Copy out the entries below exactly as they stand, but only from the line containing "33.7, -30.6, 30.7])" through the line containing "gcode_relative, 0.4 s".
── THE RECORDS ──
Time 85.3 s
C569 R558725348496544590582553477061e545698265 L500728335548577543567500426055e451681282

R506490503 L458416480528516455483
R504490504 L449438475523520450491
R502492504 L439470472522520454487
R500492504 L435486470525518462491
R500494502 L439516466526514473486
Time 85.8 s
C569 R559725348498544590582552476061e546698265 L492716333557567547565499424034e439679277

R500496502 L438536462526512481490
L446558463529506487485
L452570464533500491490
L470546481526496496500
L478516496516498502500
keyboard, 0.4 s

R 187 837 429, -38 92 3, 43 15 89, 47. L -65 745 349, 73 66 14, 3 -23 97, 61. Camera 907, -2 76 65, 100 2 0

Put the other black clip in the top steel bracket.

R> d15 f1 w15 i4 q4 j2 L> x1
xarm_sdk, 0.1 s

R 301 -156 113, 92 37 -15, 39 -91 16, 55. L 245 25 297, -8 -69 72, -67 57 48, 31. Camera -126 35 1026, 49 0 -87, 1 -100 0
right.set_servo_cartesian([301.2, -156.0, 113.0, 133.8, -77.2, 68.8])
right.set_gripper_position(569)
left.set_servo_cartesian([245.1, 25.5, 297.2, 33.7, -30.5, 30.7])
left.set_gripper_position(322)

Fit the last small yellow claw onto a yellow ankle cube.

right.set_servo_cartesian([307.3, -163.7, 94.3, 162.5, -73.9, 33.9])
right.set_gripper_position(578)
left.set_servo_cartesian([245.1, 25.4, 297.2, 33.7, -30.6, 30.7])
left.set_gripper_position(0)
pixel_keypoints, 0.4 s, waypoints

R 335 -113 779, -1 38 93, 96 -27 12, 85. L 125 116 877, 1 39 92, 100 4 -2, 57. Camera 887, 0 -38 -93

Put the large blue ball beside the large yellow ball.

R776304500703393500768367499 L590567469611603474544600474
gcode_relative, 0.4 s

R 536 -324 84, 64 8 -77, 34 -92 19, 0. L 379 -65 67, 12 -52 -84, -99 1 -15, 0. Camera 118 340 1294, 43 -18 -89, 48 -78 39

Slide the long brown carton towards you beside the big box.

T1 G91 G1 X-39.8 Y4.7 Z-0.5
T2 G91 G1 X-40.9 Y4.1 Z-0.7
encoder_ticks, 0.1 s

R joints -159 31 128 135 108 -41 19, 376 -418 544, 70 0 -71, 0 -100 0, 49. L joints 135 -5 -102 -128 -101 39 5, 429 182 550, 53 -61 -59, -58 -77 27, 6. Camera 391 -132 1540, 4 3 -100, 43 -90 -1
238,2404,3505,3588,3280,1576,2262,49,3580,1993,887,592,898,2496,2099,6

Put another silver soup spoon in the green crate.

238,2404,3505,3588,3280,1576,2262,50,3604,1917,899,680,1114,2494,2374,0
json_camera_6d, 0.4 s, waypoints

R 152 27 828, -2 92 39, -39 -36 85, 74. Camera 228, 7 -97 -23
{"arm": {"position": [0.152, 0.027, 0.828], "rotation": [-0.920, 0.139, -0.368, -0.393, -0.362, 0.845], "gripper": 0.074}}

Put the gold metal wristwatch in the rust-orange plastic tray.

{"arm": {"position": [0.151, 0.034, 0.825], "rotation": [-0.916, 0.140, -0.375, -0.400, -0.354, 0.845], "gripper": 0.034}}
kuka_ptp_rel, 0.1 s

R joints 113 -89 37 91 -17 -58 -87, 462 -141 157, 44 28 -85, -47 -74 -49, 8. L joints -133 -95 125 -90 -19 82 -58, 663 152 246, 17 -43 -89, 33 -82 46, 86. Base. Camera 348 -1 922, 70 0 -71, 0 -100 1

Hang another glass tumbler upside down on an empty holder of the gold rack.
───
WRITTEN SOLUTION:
left.set_servo_cartesian([245.1, 25.4, 297.2, 33.7, -30.6, 30.7])
left.set_gripper_position(0)
pixel_keypoints, 0.4 s, waypoints

R 335 -113 779, -1 38 93, 96 -27 12, 85. L 125 116 877, 1 39 92, 100 4 -2, 57. Camera 887, 0 -38 -93

Put the large blue ball beside the large yellow ball.

R776304500703393500768367499 L590567469611603474544600474
gcode_relative, 0.4 s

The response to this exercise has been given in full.